The Return of the Sati: A Note on Heroism and Domesticity in Colonial Bengal

By Chowdhury-Sengupta, Indira | Resources for Feminist Research, Fall/Winter 1992 | Go to article overview

The Return of the Sati: A Note on Heroism and Domesticity in Colonial Bengal


Chowdhury-Sengupta, Indira, Resources for Feminist Research


A feeling of distress informed the formation of the nineteenth - century Bengali cultural identity. This distress was an outcome of repeated colonial assessments of the Bengali male as weak, effeminate, essentially non - martial and incapable of serving in the army or even occupying higher administrative posts.(f.1) Against such notions, Bengali cultural identity drafted for itself specific icons of heroic resistance. Of these, Jasodhara Bagchi has studied in rich detail the icon of motherhood within nationalist thought (Bagchi, 1990), while Tanika Sarkar has looked at notions of conjugality within early nationalism that guided the articulation about a nationalist self (Sarkar, 1989). In this paper I look at the nineteenth - century Bengali discursive construction of the sati (literally the "virtuous woman" but also the specific practice of burning the widow on the husband's funeral pyre) and what it came to signify for a hegemonizing middle class constructing for itself a nationalist self - image.

Sati, a practice banned by law in 1829, re - entered the discourse of cultural identity as a metaphor for the heroism of which women were capable. The spectacle that had in the past generated emotions of awe, terror and worship was replaced with a reconstructed heroic content in nineteenth - century Bengal. In this paper I shall analyze the ways in which this shift became possible.

While significant aspects of the connotations of sati have been looked at by scholars of Hinduism (see Leslie, 1990), historians have looked at the complex way in which the debate on sati rendered the woman's body a site for the definition of what constituted "tradition" (Mani, 1989). The banning of sati, together with numerous legislations that followed it, had focussed on the Hindu family and especially on the woman's body as the last unconquered space (Sarkar, 1989). I shall argue that despite the ban in 1829, the fascination with the spectacle of sati in the 1870s and 1880s was an important impulse behind the insistence on the spiritual dimension of the sati within discursive constructions which enabled the burgeoning Bengali/Hindu cultural identity to congeal around certain icons of resistance.

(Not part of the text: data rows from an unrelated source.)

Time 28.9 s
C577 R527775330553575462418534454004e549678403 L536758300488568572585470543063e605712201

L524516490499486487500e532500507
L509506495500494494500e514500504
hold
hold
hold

Moreover, as a competitive metaphor sati was constructed to proclaim the superiority of Hindu culture in the face of colonial denigration. Simultaneously, an attempt to domesticate the violenceof the act also persisted. The male articulators of this reworked identity, despite recognizing that much within Hindu tradition required reform, remained fascinated with this spectacle of suffering as a display of Virtue and Purity. Situated at the very heart of the contest between the British administrators and the Bengali nationalists was sati, one of the most important gendered icons of resistance.

On the other hand, the women articulators gave expression to its domesticated aspect through the theme of pativrata -- the devoted and chaste wife. As we shall see, this was not only an instance of middle - class women being drawn into the hegemonic fold (see Bannerji, 1991), but also a concern for preserving the endangered conjugal space.

The particular kind of Hindu identity of which the continuing discourse on sati was part, was of course generated by the educated middle classes of Calcutta who saw themselves in the role of leaders in a cultural revolt in the face of negative colonial assessment. In the field of history, the imaginary genealogical link between the Bengali and the Rajput attempted to reclaim some of the lost glory (see Kaviraj, 1988). However, this discourse on cultural identity was a gendered discourse within which the Hindu/Bengali woman was invoked both in her heroic mythological apparel as well as in her domestic aspect. She was an exemplary figure when contrasted to the European woman who apparently cared little for chastity or virtue.

The use of mythology was common to the analytical project of writing history and was one way of contesting rationalistic imperialist arguments commonly extended in nineteenth - century India to disparage Hindus in general and Hindu women in particular.